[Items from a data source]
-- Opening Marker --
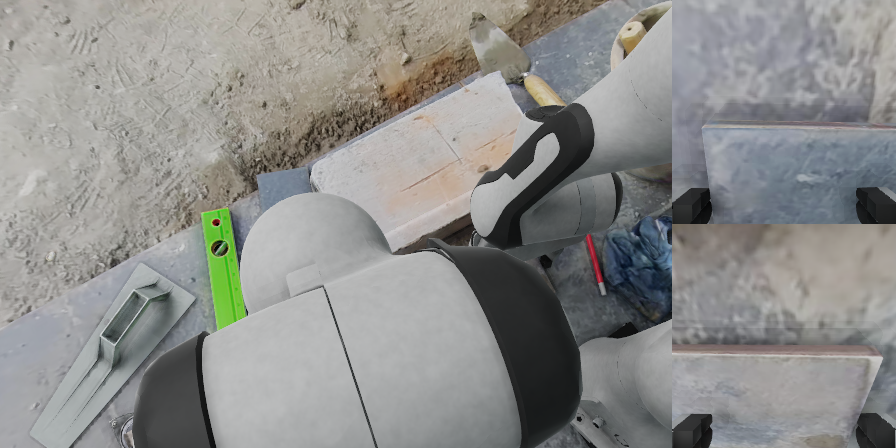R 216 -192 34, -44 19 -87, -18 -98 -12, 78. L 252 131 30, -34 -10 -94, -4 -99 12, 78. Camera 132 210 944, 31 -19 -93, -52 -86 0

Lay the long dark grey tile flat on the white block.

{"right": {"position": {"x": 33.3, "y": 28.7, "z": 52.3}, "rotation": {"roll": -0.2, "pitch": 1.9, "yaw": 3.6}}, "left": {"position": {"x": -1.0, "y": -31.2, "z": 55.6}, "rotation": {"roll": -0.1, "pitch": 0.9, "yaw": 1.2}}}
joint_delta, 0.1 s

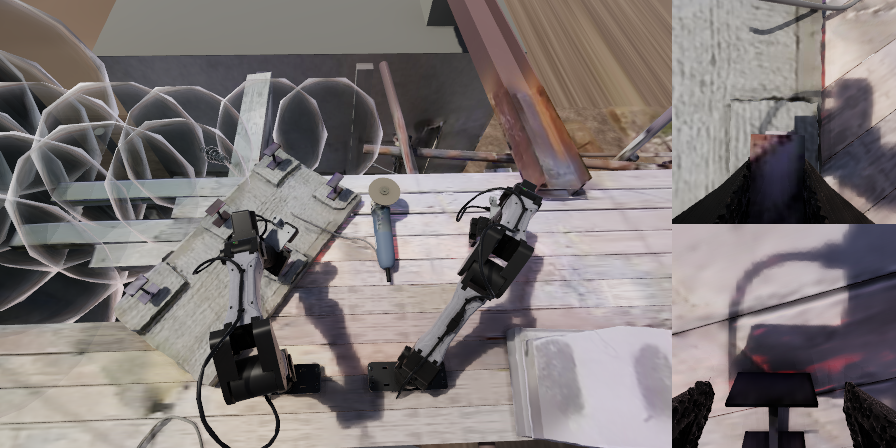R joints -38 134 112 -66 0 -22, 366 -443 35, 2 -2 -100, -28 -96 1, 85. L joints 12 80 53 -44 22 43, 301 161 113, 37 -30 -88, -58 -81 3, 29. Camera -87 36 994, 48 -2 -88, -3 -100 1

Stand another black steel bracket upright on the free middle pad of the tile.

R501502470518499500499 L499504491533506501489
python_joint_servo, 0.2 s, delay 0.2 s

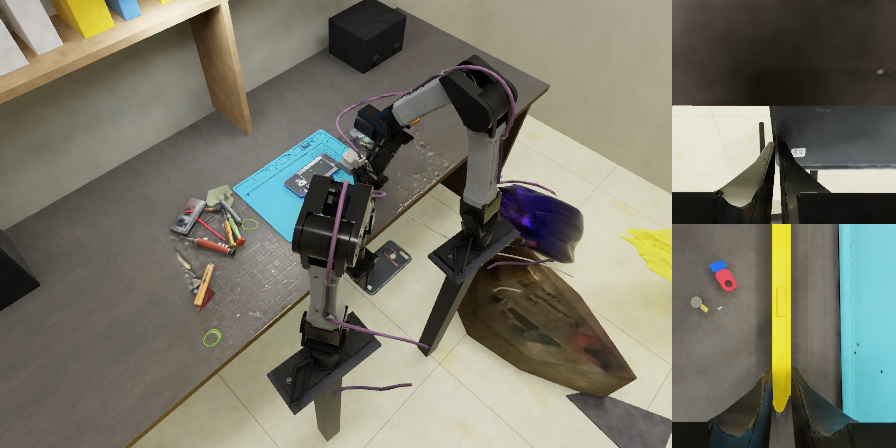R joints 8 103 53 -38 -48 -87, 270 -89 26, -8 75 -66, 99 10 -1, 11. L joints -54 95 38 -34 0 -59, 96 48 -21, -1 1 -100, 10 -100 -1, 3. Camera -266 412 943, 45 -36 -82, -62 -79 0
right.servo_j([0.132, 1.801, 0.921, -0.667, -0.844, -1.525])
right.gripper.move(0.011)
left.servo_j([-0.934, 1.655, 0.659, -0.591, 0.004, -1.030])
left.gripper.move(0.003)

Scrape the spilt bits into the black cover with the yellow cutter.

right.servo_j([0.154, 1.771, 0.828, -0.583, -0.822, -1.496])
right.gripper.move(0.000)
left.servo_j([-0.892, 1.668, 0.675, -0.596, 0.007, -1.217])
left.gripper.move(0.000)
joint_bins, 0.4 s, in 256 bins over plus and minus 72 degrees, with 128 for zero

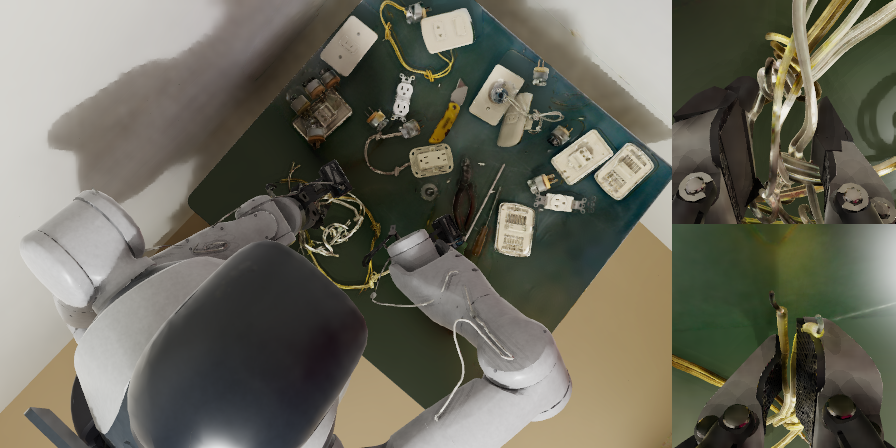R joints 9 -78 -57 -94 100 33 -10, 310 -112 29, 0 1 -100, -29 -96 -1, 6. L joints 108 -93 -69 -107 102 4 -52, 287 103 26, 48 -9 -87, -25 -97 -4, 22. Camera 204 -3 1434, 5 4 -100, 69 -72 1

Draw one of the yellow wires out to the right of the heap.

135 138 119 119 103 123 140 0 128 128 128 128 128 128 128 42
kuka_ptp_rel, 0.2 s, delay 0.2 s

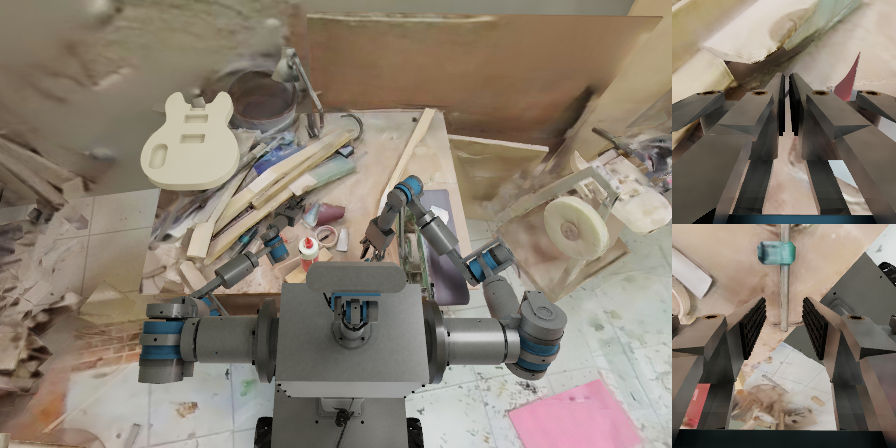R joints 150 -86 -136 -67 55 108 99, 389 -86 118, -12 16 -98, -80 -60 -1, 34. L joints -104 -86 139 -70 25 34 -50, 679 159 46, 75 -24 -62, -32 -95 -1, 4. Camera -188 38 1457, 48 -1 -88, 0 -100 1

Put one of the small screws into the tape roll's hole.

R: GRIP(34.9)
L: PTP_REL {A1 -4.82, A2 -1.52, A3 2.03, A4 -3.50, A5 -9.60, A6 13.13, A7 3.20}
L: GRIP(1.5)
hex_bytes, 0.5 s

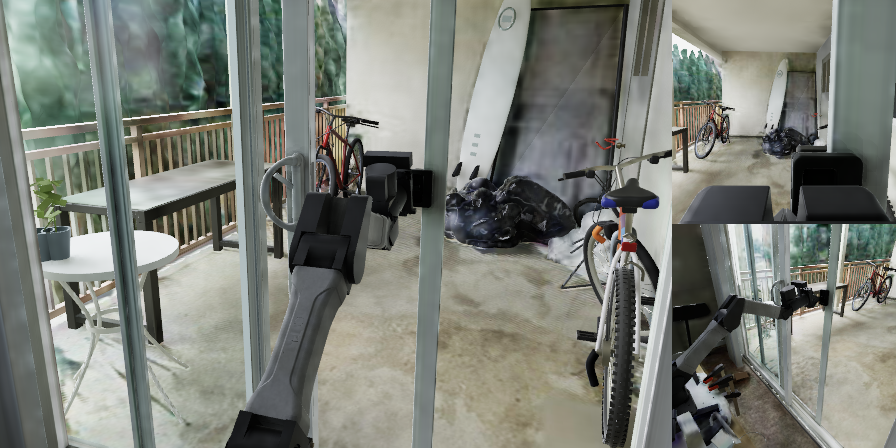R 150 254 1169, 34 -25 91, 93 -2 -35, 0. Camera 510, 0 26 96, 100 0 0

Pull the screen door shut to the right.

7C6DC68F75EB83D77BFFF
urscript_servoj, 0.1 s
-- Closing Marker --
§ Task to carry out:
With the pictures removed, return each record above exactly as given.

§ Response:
R 216 -192 34, -44 19 -87, -18 -98 -12, 78. L 252 131 30, -34 -10 -94, -4 -99 12, 78. Camera 132 210 944, 31 -19 -93, -52 -86 0

Lay the long dark grey tile flat on the white block.

{"right": {"position": {"x": 33.3, "y": 28.7, "z": 52.3}, "rotation": {"roll": -0.2, "pitch": 1.9, "yaw": 3.6}}, "left": {"position": {"x": -1.0, "y": -31.2, "z": 55.6}, "rotation": {"roll": -0.1, "pitch": 0.9, "yaw": 1.2}}}
joint_delta, 0.1 s

R joints -38 134 112 -66 0 -22, 366 -443 35, 2 -2 -100, -28 -96 1, 85. L joints 12 80 53 -44 22 43, 301 161 113, 37 -30 -88, -58 -81 3, 29. Camera -87 36 994, 48 -2 -88, -3 -100 1

Stand another black steel bracket upright on the free middle pad of the tile.

R501502470518499500499 L499504491533506501489
python_joint_servo, 0.2 s, delay 0.2 s

R joints 8 103 53 -38 -48 -87, 270 -89 26, -8 75 -66, 99 10 -1, 11. L joints -54 95 38 -34 0 -59, 96 48 -21, -1 1 -100, 10 -100 -1, 3. Camera -266 412 943, 45 -36 -82, -62 -79 0
right.servo_j([0.132, 1.801, 0.921, -0.667, -0.844, -1.525])
right.gripper.move(0.011)
left.servo_j([-0.934, 1.655, 0.659, -0.591, 0.004, -1.030])
left.gripper.move(0.003)

Scrape the spilt bits into the black cover with the yellow cutter.

right.servo_j([0.154, 1.771, 0.828, -0.583, -0.822, -1.496])
right.gripper.move(0.000)
left.servo_j([-0.892, 1.668, 0.675, -0.596, 0.007, -1.217])
left.gripper.move(0.000)
joint_bins, 0.4 s, in 256 bins over plus and minus 72 degrees, with 128 for zero

R joints 9 -78 -57 -94 100 33 -10, 310 -112 29, 0 1 -100, -29 -96 -1, 6. L joints 108 -93 -69 -107 102 4 -52, 287 103 26, 48 -9 -87, -25 -97 -4, 22. Camera 204 -3 1434, 5 4 -100, 69 -72 1

Draw one of the yellow wires out to the right of the heap.

135 138 119 119 103 123 140 0 128 128 128 128 128 128 128 42
kuka_ptp_rel, 0.2 s, delay 0.2 s

R joints 150 -86 -136 -67 55 108 99, 389 -86 118, -12 16 -98, -80 -60 -1, 34. L joints -104 -86 139 -70 25 34 -50, 679 159 46, 75 -24 -62, -32 -95 -1, 4. Camera -188 38 1457, 48 -1 -88, 0 -100 1

Put one of the small screws into the tape roll's hole.

R: GRIP(34.9)
L: PTP_REL {A1 -4.82, A2 -1.52, A3 2.03, A4 -3.50, A5 -9.60, A6 13.13, A7 3.20}
L: GRIP(1.5)
hex_bytes, 0.5 s

R 150 254 1169, 34 -25 91, 93 -2 -35, 0. Camera 510, 0 26 96, 100 0 0

Pull the screen door shut to the right.

7C6DC68F75EB83D77BFFF
urscript_servoj, 0.1 s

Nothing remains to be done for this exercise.